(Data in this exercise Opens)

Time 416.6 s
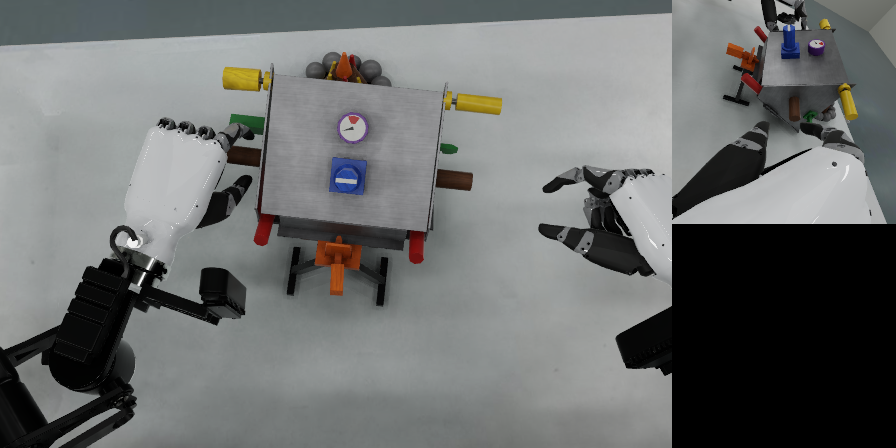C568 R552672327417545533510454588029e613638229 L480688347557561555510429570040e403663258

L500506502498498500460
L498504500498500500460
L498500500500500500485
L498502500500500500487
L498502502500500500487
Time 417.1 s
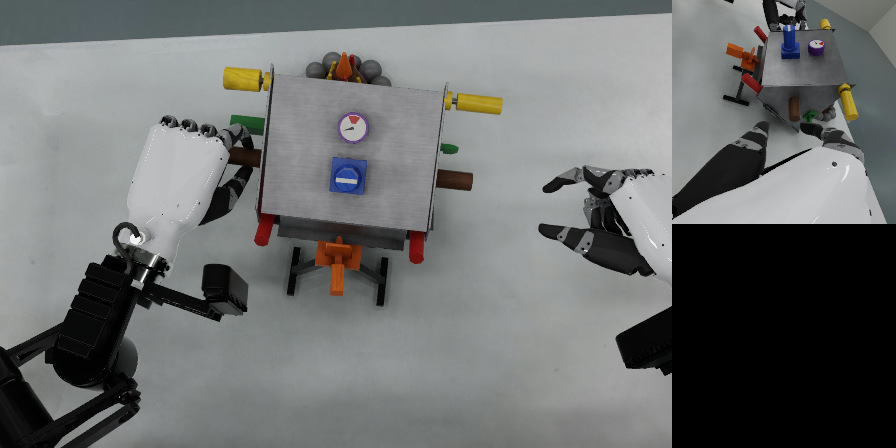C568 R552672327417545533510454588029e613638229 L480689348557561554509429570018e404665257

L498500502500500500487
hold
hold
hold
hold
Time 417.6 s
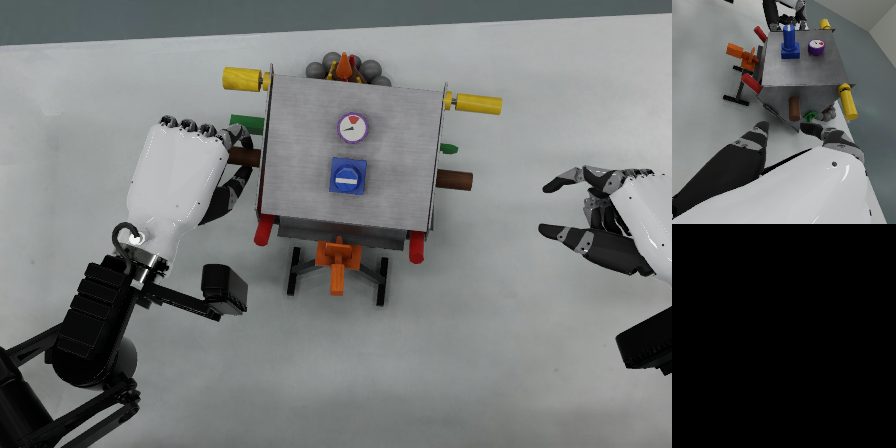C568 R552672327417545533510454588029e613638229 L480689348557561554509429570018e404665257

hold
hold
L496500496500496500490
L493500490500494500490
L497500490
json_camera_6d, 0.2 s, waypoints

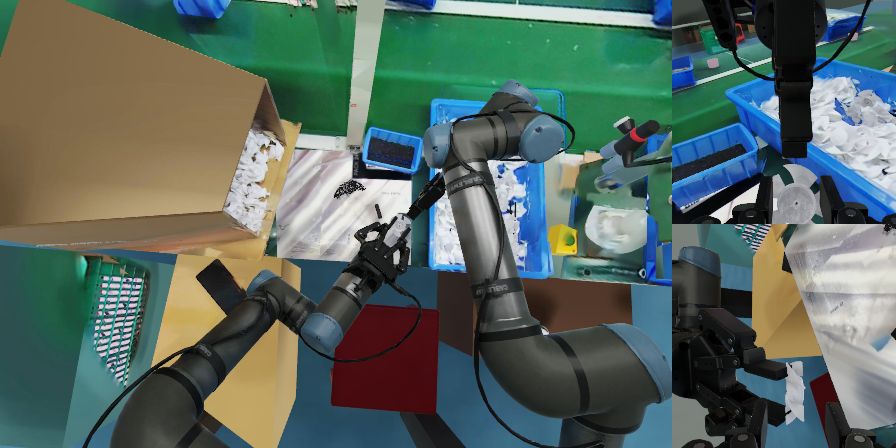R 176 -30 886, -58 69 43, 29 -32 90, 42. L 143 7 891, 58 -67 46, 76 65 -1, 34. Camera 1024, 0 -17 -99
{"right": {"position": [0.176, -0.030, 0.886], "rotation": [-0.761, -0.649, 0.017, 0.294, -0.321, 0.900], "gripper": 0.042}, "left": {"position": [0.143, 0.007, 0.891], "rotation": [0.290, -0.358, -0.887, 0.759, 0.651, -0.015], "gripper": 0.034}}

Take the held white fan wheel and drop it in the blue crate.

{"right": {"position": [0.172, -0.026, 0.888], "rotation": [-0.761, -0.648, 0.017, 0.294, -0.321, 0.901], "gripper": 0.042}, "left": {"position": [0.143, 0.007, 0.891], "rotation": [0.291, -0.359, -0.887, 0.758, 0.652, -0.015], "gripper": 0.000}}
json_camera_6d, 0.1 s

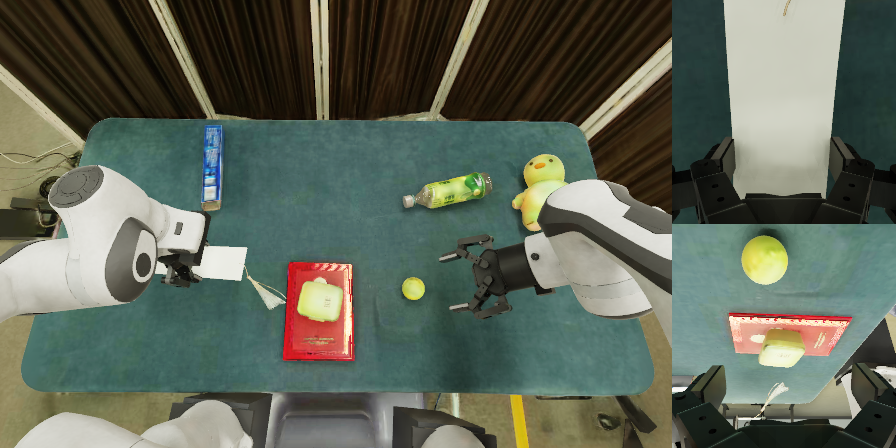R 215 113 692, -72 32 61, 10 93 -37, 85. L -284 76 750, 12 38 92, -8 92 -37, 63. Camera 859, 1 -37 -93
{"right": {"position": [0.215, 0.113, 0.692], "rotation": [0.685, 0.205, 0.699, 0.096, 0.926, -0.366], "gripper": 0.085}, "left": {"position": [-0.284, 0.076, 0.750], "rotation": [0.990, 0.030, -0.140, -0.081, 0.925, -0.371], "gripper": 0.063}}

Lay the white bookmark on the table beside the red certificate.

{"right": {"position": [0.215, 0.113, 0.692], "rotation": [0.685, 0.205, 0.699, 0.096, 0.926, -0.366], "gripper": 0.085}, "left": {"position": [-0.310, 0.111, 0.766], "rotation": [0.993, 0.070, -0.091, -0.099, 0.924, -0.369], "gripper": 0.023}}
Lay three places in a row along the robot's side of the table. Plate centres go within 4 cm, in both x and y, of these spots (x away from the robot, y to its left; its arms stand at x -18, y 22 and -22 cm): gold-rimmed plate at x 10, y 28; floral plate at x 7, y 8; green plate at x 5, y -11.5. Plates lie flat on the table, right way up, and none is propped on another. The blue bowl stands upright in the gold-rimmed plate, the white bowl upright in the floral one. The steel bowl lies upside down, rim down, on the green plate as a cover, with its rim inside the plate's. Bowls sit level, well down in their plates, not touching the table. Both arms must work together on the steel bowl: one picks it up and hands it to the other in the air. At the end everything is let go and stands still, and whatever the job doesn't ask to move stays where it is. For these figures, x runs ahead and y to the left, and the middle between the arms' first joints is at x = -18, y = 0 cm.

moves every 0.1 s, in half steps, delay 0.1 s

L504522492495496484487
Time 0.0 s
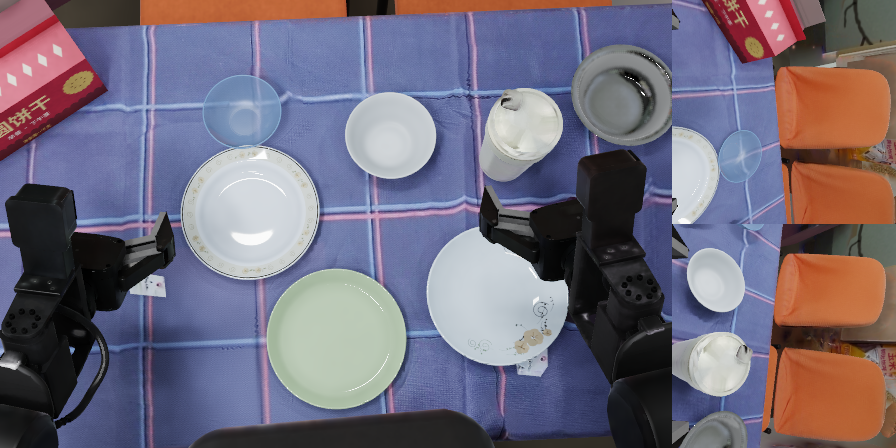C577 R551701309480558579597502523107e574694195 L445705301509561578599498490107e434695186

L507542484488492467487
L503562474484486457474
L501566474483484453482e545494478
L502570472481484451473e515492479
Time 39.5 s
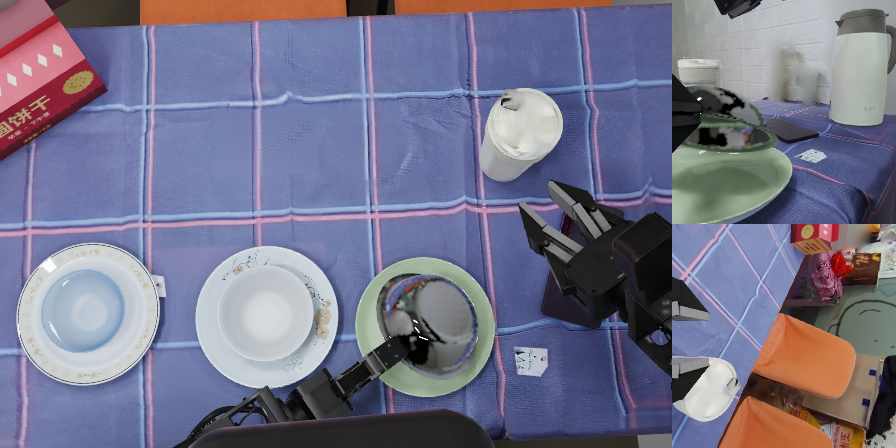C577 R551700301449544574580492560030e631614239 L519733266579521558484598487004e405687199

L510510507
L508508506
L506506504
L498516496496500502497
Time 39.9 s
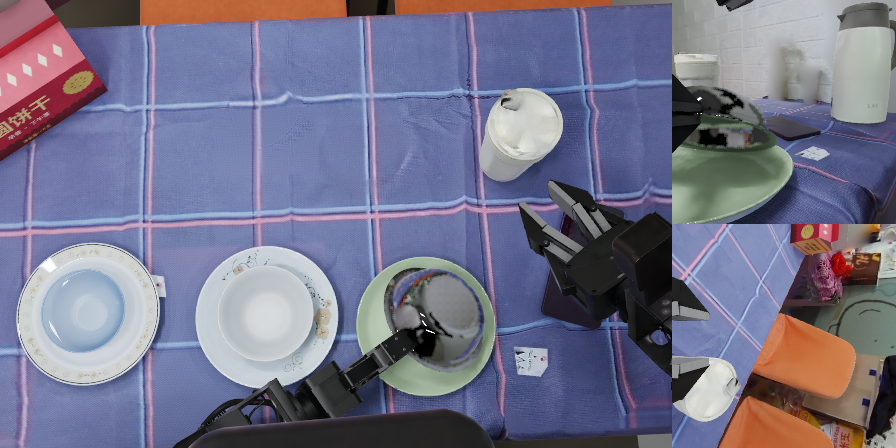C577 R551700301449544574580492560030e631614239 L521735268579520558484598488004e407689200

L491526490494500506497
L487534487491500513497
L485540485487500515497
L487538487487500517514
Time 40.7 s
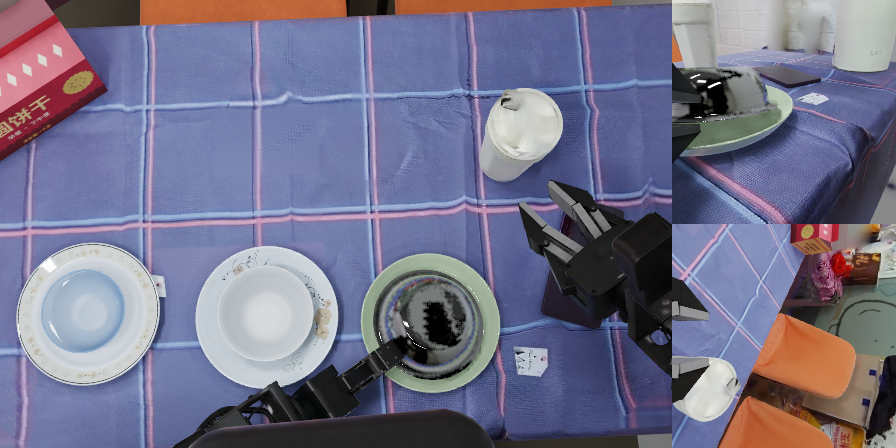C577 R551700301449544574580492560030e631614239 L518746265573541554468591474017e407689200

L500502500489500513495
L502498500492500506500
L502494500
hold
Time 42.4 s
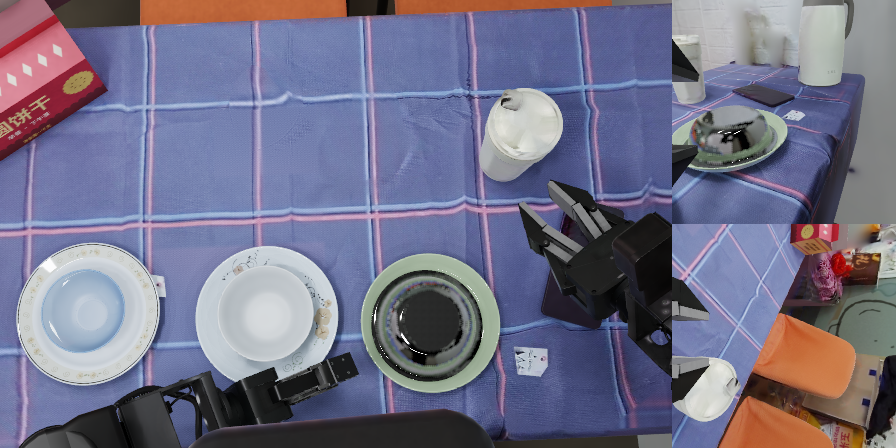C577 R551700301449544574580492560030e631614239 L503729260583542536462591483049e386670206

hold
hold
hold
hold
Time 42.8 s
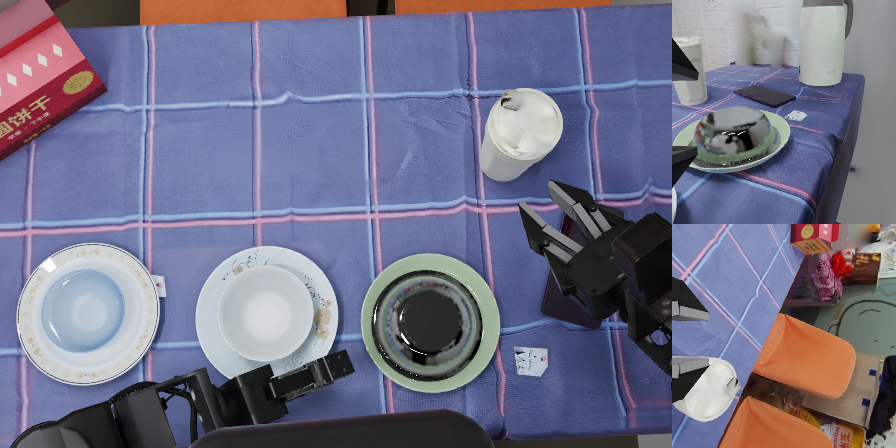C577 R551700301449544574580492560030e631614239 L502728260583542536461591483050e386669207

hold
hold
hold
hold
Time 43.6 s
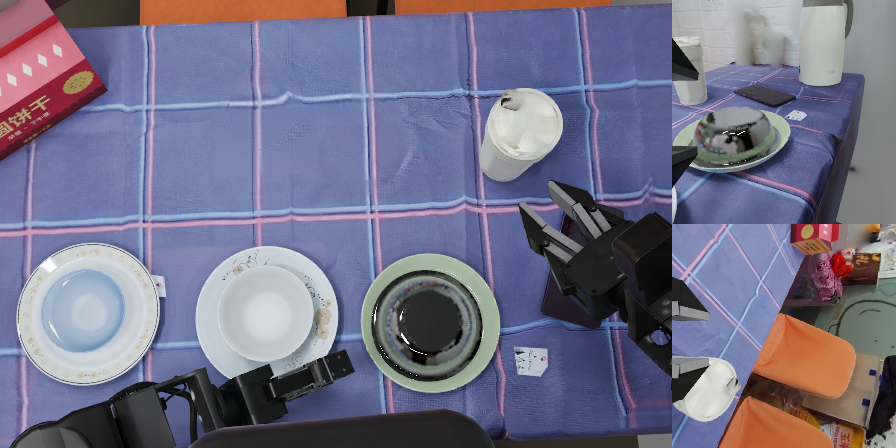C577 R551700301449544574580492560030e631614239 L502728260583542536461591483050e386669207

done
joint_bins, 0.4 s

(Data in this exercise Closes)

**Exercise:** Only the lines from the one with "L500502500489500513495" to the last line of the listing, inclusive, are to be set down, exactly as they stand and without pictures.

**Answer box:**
L500502500489500513495
L502498500492500506500
L502494500
hold
Time 42.4 s
C577 R551700301449544574580492560030e631614239 L503729260583542536462591483049e386670206

hold
hold
hold
hold
Time 42.8 s
C577 R551700301449544574580492560030e631614239 L502728260583542536461591483050e386669207

hold
hold
hold
hold
Time 43.6 s
C577 R551700301449544574580492560030e631614239 L502728260583542536461591483050e386669207

done
joint_bins, 0.4 s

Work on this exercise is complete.